Elon Musk, it would appear, is afflicted with the variant form of anglophilia, touched with imperial nostalgia and misplaced envy, often found among bright young men from the colonies. If everything about that sentence seems hopelessly antiquated and out of touch — well, yeah.
That’s exactly what we’re talking about: Some mishmash misreading of Shakespeare’s “Henry V” mixed with the myth of Winston Churchill, that unregenerate racist curmudgeon turned right-wing godhead, has curdled Elon’s brain. He longs for an England that never existed outside of movies and children’s books and, if it had, would definitely not have welcomed a geeky, introverted kid from one of the outermost bad-conscience outposts of the British Empire.

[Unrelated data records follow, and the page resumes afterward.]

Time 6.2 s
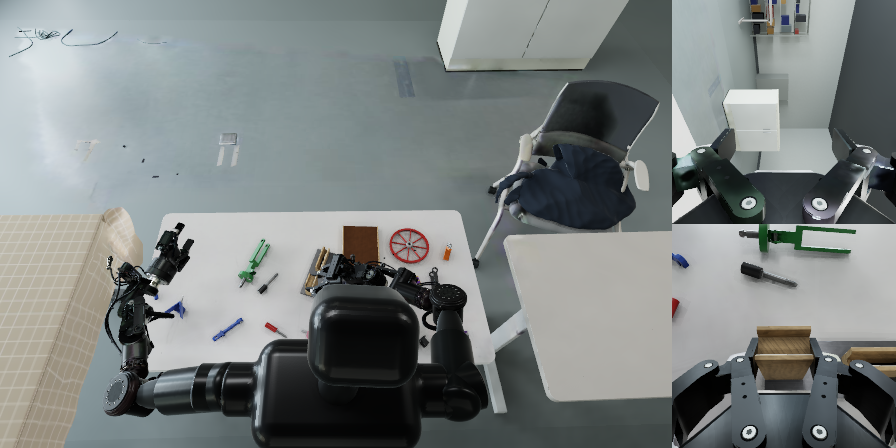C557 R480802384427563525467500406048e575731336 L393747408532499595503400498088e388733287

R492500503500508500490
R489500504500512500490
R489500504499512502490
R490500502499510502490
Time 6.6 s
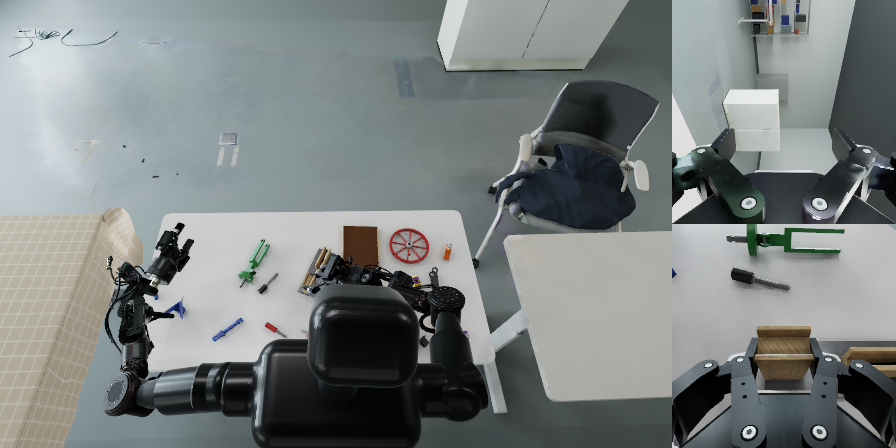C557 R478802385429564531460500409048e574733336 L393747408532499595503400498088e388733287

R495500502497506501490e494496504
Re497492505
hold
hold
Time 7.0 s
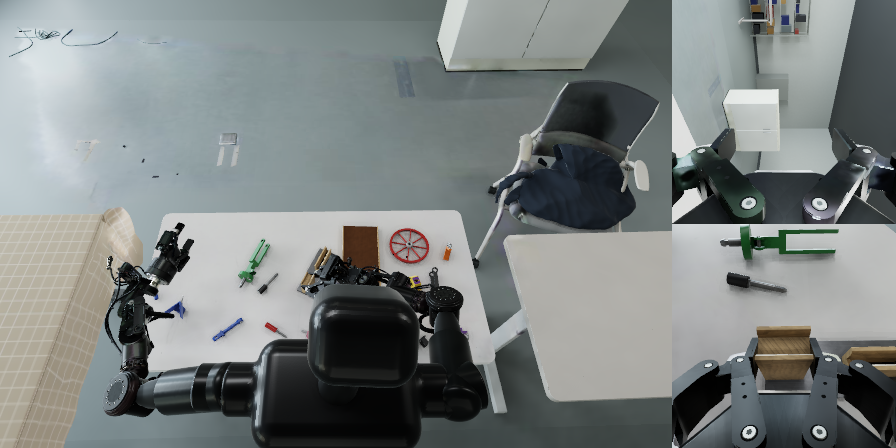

Musk’s obsession with British politics, and his bromance with the far-right hustler who calls himself Tommy Robinson (more on him later), has heated up again over the last few months, after a lull during Musk’s brief and inglorious tenure at the head of DOGE. It seems, at first, to defy logical explanation. Yes, Musk also had a brief and fruitless fling with AfD, Germany’s not-quite-Nazi party, but then he went away again. Britain, or “England,” the word he almost always uses in his overheated tweets, is clearly a special case.
A recent report by David Gilbert for Wired suggests a straightforward follow-the-money motive, which should never be ruled out even when dealing with the alarmingly and fabulously wealthy:
Experts believe Musk’s current outpouring of support for the UK’s far right is part of a possible concerted effort to destabilize the region politically to prevent onerous regulations — such as the EU’s Digital Services Act or the UK’s Online Safety Act — being used to punish X.
Sure, in broad terms that’s plausible. But I don’t think it’s sufficient. Musk’s fascination with the land of Hope and Glory strikes me as blending his commercial interests and his incoherent techno-libertarian philosophy with more intimate and emotional elements. His recent claims that civil war is “inevitable” in the U.K., or that such a conflict “already began quietly several years ago,” are alarmist and delusional. But they also seem heartfelt rather than calculated or driven by the corporate bottom line.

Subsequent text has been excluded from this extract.